If a sample raises a FitException, this value is returned to signify that the point requires resampling or
should be given a likelihood so low that it is discard.
-np.inf is an invalid sample value for Nautilus, so we instead use a large negative number.
"""
return -1.0e99
Basically, we have situations where the likelihood function returns an np.nan
, np.inf
or raises an exception.
Currently the way I deal with that returning a value of -1.0e99
, as I couldn't see an alternative (e.g. asking Nautilus
to discard the sample). I guess its conceivable these large negative value, which are typically only drawn during the beginning of sampling and significant change the likelihood surface from smoothness could be causing the neural networks to have issues.
Happy to do a test where I change this to a different behaviour, if you have a suggestion for what I should do.
Thanks! This is very helpful, and I'll look more into this soon. In the meantime, I have a suspicion of what the issue could be. Are you providing your own pool, or do you initialize the sampler with Sampler(..., pool=28)
? In the latter case, for each likelihood evaluation, the likelihood function will be pickled and passed to the worker for each likelihood evaluation.
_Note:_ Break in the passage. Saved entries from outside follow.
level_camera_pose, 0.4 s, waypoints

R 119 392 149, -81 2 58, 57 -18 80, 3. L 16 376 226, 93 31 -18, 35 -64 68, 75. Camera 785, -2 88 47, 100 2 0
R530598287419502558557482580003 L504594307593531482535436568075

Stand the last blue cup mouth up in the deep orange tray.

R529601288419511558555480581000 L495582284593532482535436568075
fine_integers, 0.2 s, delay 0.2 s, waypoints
If your likelihood function is complex, this I/O could be the bottleneck. Dynesty provides its own pool to circumvent this issue, and I believe PyAutoFit is using that. I could make nautilus behave similarly automatically.
I have been thinking for the past week that the problem may simply be that dynesty's parallelization scales better the nautilous for my use case (e.g. LH function pickling)!
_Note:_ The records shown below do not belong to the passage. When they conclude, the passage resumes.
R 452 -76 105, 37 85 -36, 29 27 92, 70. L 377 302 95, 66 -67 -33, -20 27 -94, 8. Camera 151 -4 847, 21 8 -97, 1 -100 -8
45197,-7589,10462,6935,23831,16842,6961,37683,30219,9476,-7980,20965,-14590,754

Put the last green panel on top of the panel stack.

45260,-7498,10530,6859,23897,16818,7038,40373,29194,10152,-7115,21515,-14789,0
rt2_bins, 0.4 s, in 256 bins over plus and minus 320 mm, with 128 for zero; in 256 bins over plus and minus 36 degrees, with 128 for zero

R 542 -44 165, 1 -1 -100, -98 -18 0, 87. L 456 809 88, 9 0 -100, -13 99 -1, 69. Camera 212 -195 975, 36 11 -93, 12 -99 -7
Dynesty provides its own pool to circumvent this issue, and I believe PyAutoFit is using that. I could make nautilus behave similarly automatically.
Yes, when we updated to the new dynesty with this pool we saw a notable speed up owing to it reducing pool overheads.
I have done 2 parallelization tests with nautilus
:
Sampler(..., pool=28)
.Sampler(..., MPIPoolExecutor(28))
MPI gave much better performance than multiprocessing, but may still be slower than dynesty if the pickling overheads are a problem.
My problem has been that when profiling runs I don't have information on how long the neural network overheads take compared to the likelihood evaluations, so when there is slow down I cannot decouple if its associated with neural network overheads or inefficient parallelization.
However, I did some 1 CPU tests with serial runs with a lens model whose likelihood function evaluation time was ~0.15 seconds.
I found that:
dynesty
converged in ~10 hours in 300000 samples. Nautilus
runs did not converge after 36 hours (scripts were terminated due to hpc limit being reached). Inspection of the nautilus
output suggests it made ~ 200000 samples in 36 hours.With a shorter LH function evaluation time the overheads will contribute more but these numbers indiciate that the majority of the 36 hours were not spent evaluating likelihoods, which seems unlikely?
I think pickling overheads may be the culprit here. Can you try out the pool
branch and benchmark the Sampler(..., pool=28)
case again? In this case, the nautilus version in the pool
branch will automatically initialize the workers to prevent expensive repeated pickling.
Can you tell me a bit more about the test with 1 CPU? What's the number of live points and dimensionality of the problem? Are any other initialization parameters of the sampler non-standard?
I will test the pool
branch tonight, would pickling still be a culprit for MPI parallelization? And does the pool
branch support MPI or only multiprocessing currently? (So I know which method to test).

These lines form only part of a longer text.